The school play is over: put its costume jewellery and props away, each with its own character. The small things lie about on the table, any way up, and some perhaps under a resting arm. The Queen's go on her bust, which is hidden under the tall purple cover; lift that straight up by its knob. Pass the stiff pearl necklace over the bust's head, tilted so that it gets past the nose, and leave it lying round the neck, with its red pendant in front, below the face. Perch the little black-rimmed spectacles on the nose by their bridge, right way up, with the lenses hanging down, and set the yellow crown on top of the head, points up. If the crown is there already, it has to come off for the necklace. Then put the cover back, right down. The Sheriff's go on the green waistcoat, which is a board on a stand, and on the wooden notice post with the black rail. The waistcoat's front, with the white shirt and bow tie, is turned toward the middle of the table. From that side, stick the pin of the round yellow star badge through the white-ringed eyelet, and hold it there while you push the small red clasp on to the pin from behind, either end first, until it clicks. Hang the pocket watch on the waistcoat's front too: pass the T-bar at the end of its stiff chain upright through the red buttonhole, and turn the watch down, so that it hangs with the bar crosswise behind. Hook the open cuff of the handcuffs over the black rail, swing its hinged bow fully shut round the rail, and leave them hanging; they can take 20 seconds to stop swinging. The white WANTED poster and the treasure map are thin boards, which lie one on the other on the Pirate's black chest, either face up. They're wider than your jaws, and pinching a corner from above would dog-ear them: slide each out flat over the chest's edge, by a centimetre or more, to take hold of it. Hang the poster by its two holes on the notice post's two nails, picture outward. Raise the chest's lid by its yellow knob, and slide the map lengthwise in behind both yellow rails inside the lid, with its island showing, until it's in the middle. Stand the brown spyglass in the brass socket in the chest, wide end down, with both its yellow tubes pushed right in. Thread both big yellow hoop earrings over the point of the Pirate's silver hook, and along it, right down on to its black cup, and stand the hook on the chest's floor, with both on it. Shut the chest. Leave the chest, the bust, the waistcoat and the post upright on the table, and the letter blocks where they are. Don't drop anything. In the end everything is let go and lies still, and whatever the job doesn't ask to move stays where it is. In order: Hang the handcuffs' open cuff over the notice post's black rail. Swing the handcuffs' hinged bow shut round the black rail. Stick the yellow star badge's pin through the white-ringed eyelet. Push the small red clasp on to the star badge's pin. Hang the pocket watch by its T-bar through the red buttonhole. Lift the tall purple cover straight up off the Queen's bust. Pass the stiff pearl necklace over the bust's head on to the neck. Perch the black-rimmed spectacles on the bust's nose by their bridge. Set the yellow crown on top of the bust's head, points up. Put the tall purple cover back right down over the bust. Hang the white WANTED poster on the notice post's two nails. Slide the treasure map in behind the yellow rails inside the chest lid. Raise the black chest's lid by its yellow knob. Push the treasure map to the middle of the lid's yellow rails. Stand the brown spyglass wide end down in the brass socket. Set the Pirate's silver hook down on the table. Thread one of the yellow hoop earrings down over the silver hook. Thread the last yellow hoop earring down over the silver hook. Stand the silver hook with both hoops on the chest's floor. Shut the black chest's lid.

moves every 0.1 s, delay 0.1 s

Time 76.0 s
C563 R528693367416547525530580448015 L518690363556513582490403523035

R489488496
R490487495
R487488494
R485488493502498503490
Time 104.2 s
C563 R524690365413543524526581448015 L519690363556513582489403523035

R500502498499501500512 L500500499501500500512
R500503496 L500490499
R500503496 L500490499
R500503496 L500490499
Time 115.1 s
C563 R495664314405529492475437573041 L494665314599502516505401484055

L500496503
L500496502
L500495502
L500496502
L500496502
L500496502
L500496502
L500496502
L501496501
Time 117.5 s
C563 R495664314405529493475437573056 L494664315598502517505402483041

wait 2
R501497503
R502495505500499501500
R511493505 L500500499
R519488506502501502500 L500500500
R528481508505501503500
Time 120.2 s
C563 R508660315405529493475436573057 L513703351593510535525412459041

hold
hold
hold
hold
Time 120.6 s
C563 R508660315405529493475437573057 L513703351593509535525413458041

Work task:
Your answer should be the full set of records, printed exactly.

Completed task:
The school play is over: put its costume jewellery and props away, each with its own character. The small things lie about on the table, any way up, and some perhaps under a resting arm. The Queen's go on her bust, which is hidden under the tall purple cover; lift that straight up by its knob. Pass the stiff pearl necklace over the bust's head, tilted so that it gets past the nose, and leave it lying round the neck, with its red pendant in front, below the face. Perch the little black-rimmed spectacles on the nose by their bridge, right way up, with the lenses hanging down, and set the yellow crown on top of the head, points up. If the crown is there already, it has to come off for the necklace. Then put the cover back, right down. The Sheriff's go on the green waistcoat, which is a board on a stand, and on the wooden notice post with the black rail. The waistcoat's front, with the white shirt and bow tie, is turned toward the middle of the table. From that side, stick the pin of the round yellow star badge through the white-ringed eyelet, and hold it there while you push the small red clasp on to the pin from behind, either end first, until it clicks. Hang the pocket watch on the waistcoat's front too: pass the T-bar at the end of its stiff chain upright through the red buttonhole, and turn the watch down, so that it hangs with the bar crosswise behind. Hook the open cuff of the handcuffs over the black rail, swing its hinged bow fully shut round the rail, and leave them hanging; they can take 20 seconds to stop swinging. The white WANTED poster and the treasure map are thin boards, which lie one on the other on the Pirate's black chest, either face up. They're wider than your jaws, and pinching a corner from above would dog-ear them: slide each out flat over the chest's edge, by a centimetre or more, to take hold of it. Hang the poster by its two holes on the notice post's two nails, picture outward. Raise the chest's lid by its yellow knob, and slide the map lengthwise in behind both yellow rails inside the lid, with its island showing, until it's in the middle. Stand the brown spyglass in the brass socket in the chest, wide end down, with both its yellow tubes pushed right in. Thread both big yellow hoop earrings over the point of the Pirate's silver hook, and along it, right down on to its black cup, and stand the hook on the chest's floor, with both on it. Shut the chest. Leave the chest, the bust, the waistcoat and the post upright on the table, and the letter blocks where they are. Don't drop anything. In the end everything is let go and lies still, and whatever the job doesn't ask to move stays where it is. In order: Hang the handcuffs' open cuff over the notice post's black rail. Swing the handcuffs' hinged bow shut round the black rail. Stick the yellow star badge's pin through the white-ringed eyelet. Push the small red clasp on to the star badge's pin. Hang the pocket watch by its T-bar through the red buttonhole. Lift the tall purple cover straight up off the Queen's bust. Pass the stiff pearl necklace over the bust's head on to the neck. Perch the black-rimmed spectacles on the bust's nose by their bridge. Set the yellow crown on top of the bust's head, points up. Put the tall purple cover back right down over the bust. Hang the white WANTED poster on the notice post's two nails. Slide the treasure map in behind the yellow rails inside the chest lid. Raise the black chest's lid by its yellow knob. Push the treasure map to the middle of the lid's yellow rails. Stand the brown spyglass wide end down in the brass socket. Set the Pirate's silver hook down on the table. Thread one of the yellow hoop earrings down over the silver hook. Thread the last yellow hoop earring down over the silver hook. Stand the silver hook with both hoops on the chest's floor. Shut the black chest's lid.

moves every 0.1 s, delay 0.1 s

Time 76.0 s
C563 R528693367416547525530580448015 L518690363556513582490403523035

R489488496
R490487495
R487488494
R485488493502498503490
Time 104.2 s
C563 R524690365413543524526581448015 L519690363556513582489403523035

R500502498499501500512 L500500499501500500512
R500503496 L500490499
R500503496 L500490499
R500503496 L500490499
Time 115.1 s
C563 R495664314405529492475437573041 L494665314599502516505401484055

L500496503
L500496502
L500495502
L500496502
L500496502
L500496502
L500496502
L500496502
L501496501
Time 117.5 s
C563 R495664314405529493475437573056 L494664315598502517505402483041

wait 2
R501497503
R502495505500499501500
R511493505 L500500499
R519488506502501502500 L500500500
R528481508505501503500
Time 120.2 s
C563 R508660315405529493475436573057 L513703351593510535525412459041

hold
hold
hold
hold
Time 120.6 s
C563 R508660315405529493475437573057 L513703351593509535525413458041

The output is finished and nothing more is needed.